Kolumne: Berliner Republik Die eigentliche Herausforderung nach dem Terror

Die Rückkehr zum Alltag nach einem Terroranschlag ist nicht leicht. Noch viel schwieriger ist es, das Gift, das eine solche Tat versprüht, nicht in die Gesellschaft eindringen zu lassen.

In der ganzen Welt hat Berlin Anerkennung für seine Gelassenheit nach dem furchtbaren Anschlag vor einer Woche bekommen. Die Menschen in der Hauptstadt waren tieftraurig, legten aber zugleich die Haltung an den Tag, sich von Terror nicht einschüchtern zu lassen. Sie verscheuchten mit Erfolg das Gefühl der Ohnmacht, das sich nach einer solchen Tat einstellt. Die rasche Rückkehr zur Normalität, ohne die Opfer und ihre Angehörigen zu vergessen, war wohltuend. Berlin bewies Größe.

Ein wenig von der Haltung der Hauptstädter hätte man auch der deutschen Politik gewünscht. Doch die wurde von dem Anschlag kalt erwischt. Selbstverständlich haben alle Verantwortlichen die Mahnungen des Innenministers und der Sicherheitsdienste im Hinterkopf, wonach in Deutschland eine abstrakt hohe Anschlaggefahr besteht und die Weihnachtsmärkte den Islamisten als konkrete Ziele gelten. Dennoch löst eine solche hinterhältige Tat einen Schock aus - auch wenn man theoretisch darauf vorbereitet ist. Es passierte, was immer bei unvorhergesehenen Ereignissen geschieht: Es treten die nach vorne, die ihr Süppchen auf den schrecklichen Ereignissen kochen. Wer erst einmal aufklären will, bevor die politischen Konsequenzen gezogen werden, gerät in die Defensive.

So tapfer die Berliner auf den Anschlag reagiert haben, so sind aber auch sie tief gespalten in der Frage, wie man politisch auf den Terror reagieren sollte. Vor dem Kanzleramt versammelte sich eine Gruppe von Menschen, angeführt von der AfD, die ihre Trauer kalkuliert für Protest gegen die Kanzlerin einsetzte.
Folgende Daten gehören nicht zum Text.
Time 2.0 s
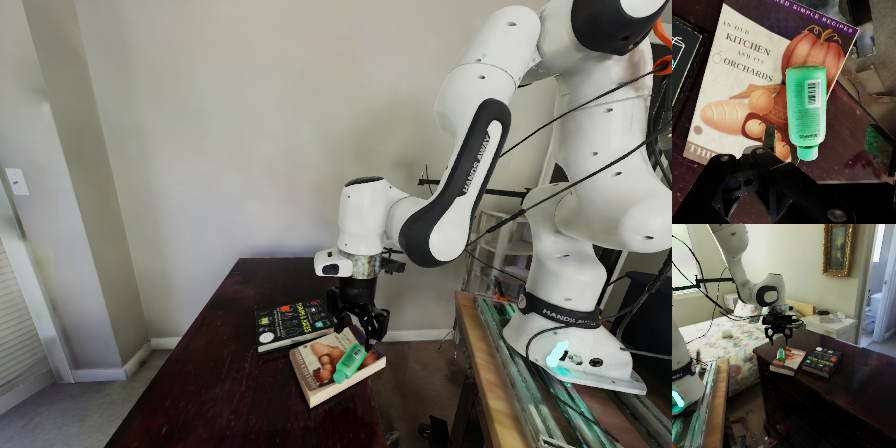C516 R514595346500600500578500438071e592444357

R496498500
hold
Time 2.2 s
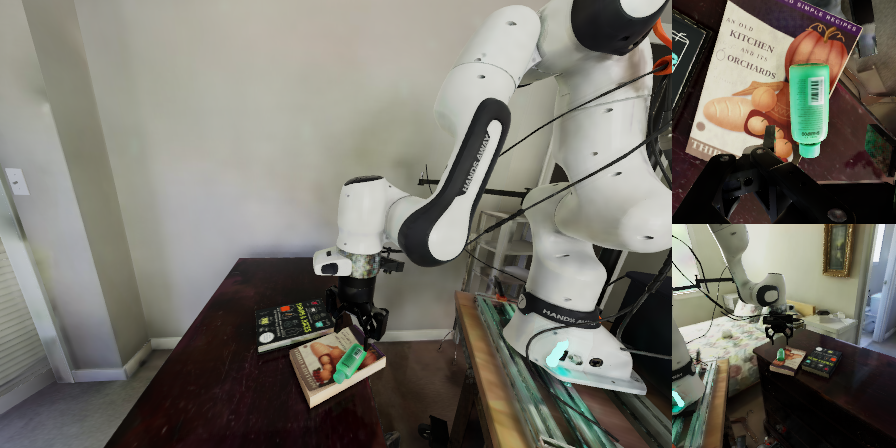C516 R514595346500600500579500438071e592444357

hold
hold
Auf dem Breitscheidplatz versammelte sich ein Chor aus Flüchtlingen sowie ihren Helfern und Freunden, die für die Opfer des Anschlags sangen. Einer Demonstration von wenigen Anhängern der rechtsradikalen NPD standen 800 Gegendemonstranten gegenüber.
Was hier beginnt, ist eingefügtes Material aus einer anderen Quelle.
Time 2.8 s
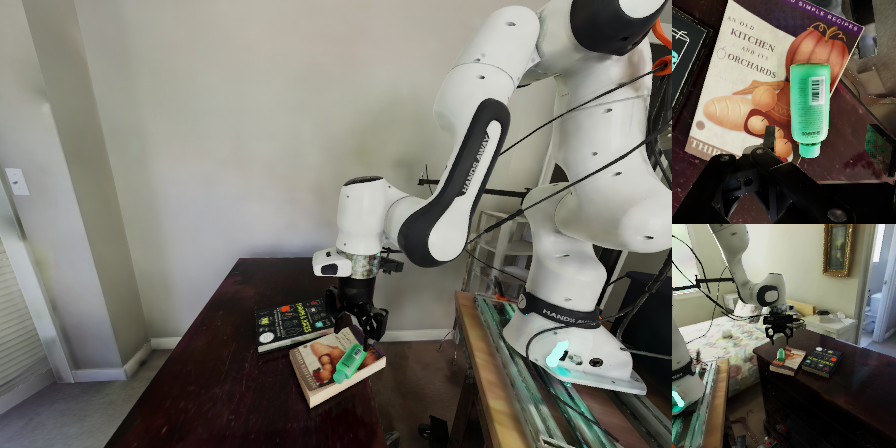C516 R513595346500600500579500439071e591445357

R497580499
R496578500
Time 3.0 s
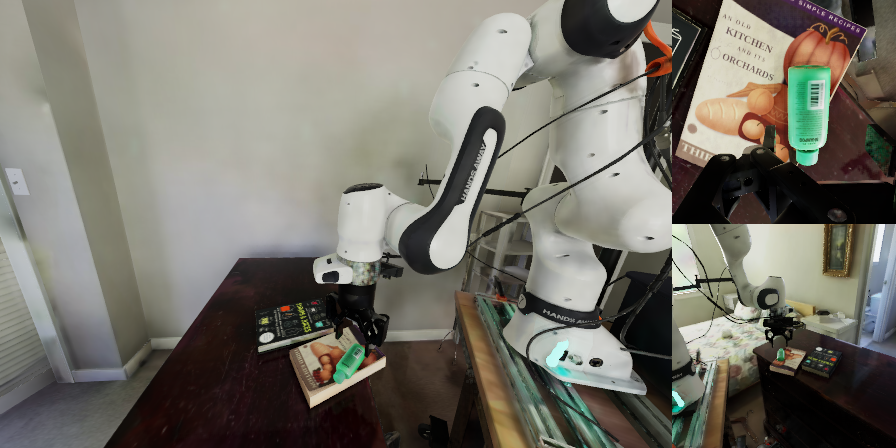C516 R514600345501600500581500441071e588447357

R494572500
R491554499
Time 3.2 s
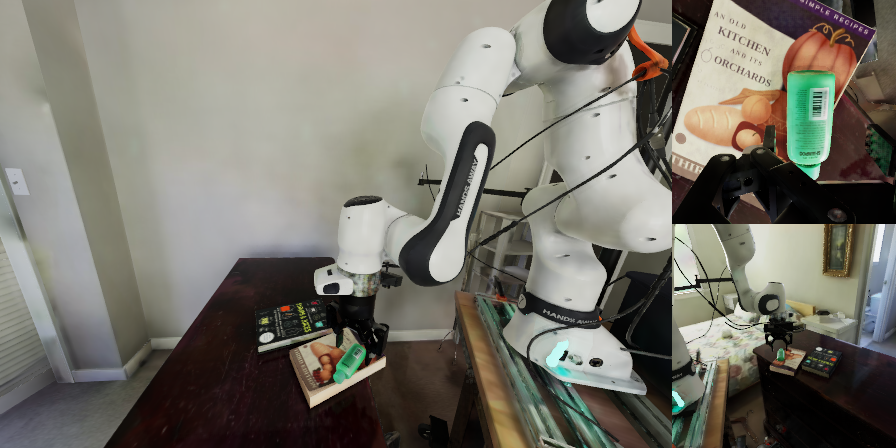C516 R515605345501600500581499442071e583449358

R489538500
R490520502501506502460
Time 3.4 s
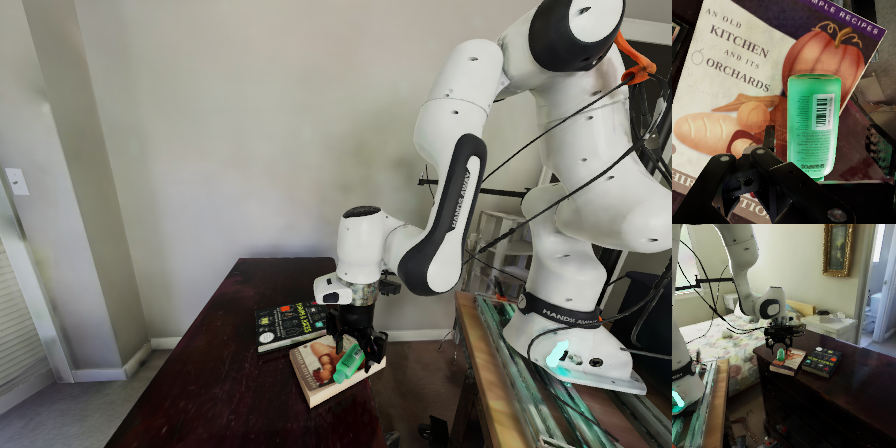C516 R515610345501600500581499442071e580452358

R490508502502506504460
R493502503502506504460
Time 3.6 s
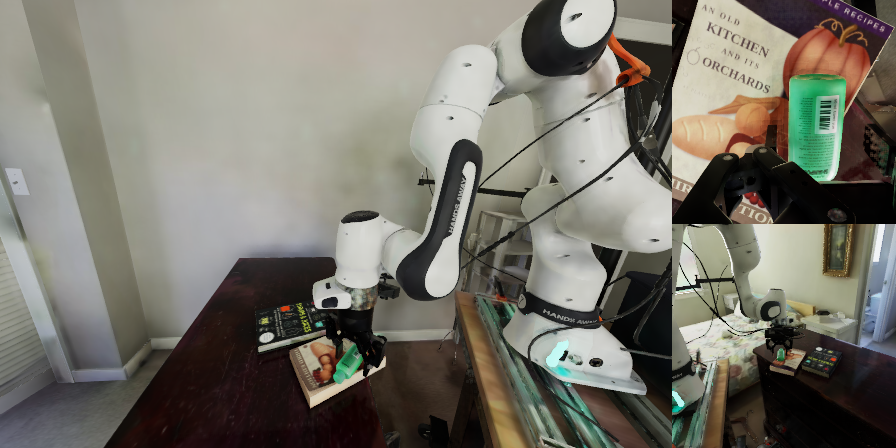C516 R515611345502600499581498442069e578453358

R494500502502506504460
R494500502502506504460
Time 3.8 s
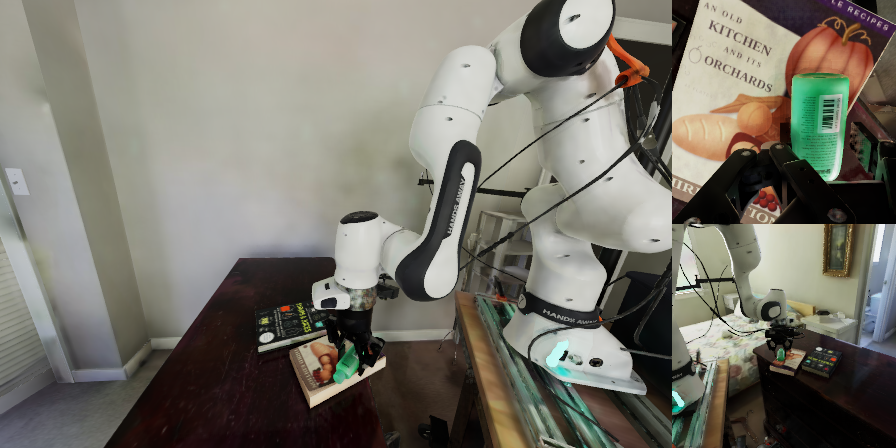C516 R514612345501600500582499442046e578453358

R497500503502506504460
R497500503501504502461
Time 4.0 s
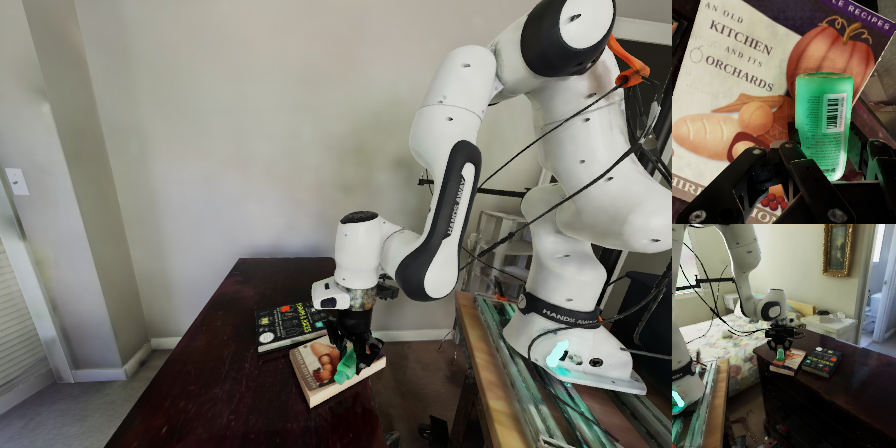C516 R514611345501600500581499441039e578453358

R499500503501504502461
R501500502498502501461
Klar ist, dass durch den Anschlag von Berlin die Gräben in der Republik tiefer geworden sind. Damit hat der Terror eines seiner Ziele erreicht: Er will nicht nur Angst und Schrecken verbreiten. Er will auch Gift in eine Gesellschaft träufeln. Er will seinen Hass säen, dass dieser aufgeht und sich vermehrt.
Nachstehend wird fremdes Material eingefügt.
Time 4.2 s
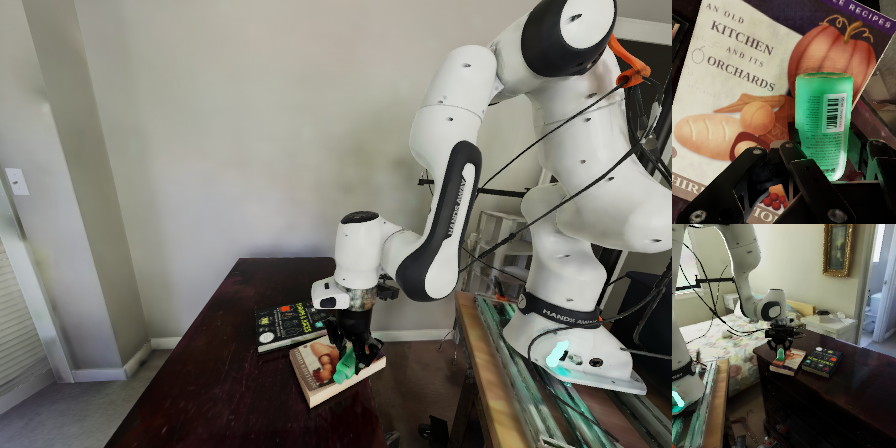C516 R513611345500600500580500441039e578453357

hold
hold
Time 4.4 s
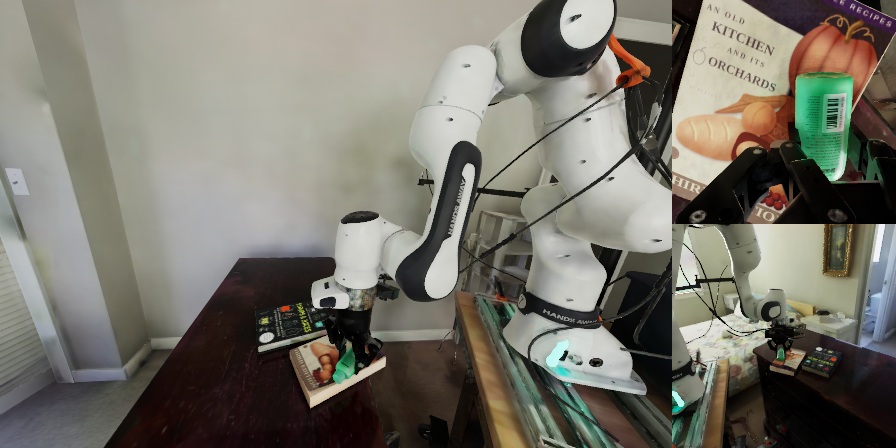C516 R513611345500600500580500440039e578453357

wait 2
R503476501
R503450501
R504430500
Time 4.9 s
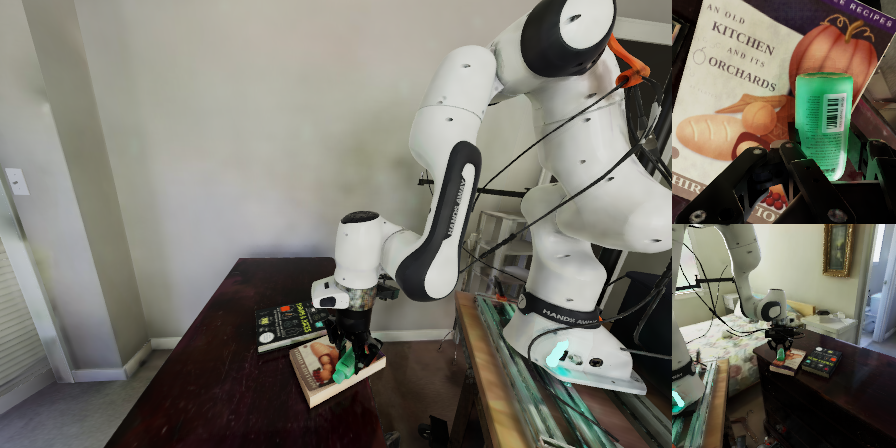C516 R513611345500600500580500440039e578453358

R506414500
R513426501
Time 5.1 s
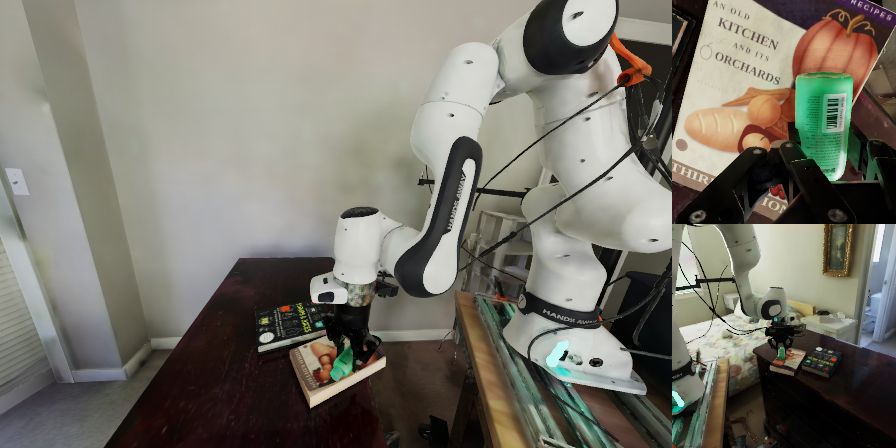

Nach dem Schock eines Anschlags zum Alltag zurückzukehren, ist nicht einfach. Die noch viel größere Herausforderung aber besteht für eine Gesellschaft darin, sich nicht der schleichenden Veränderung hinzugeben, die Terror auslösen kann - einer Veränderung zu Feindseligkeit, Misstrauen und Hass. Das gilt für Berlin ebenso wie für den Rest der Republik.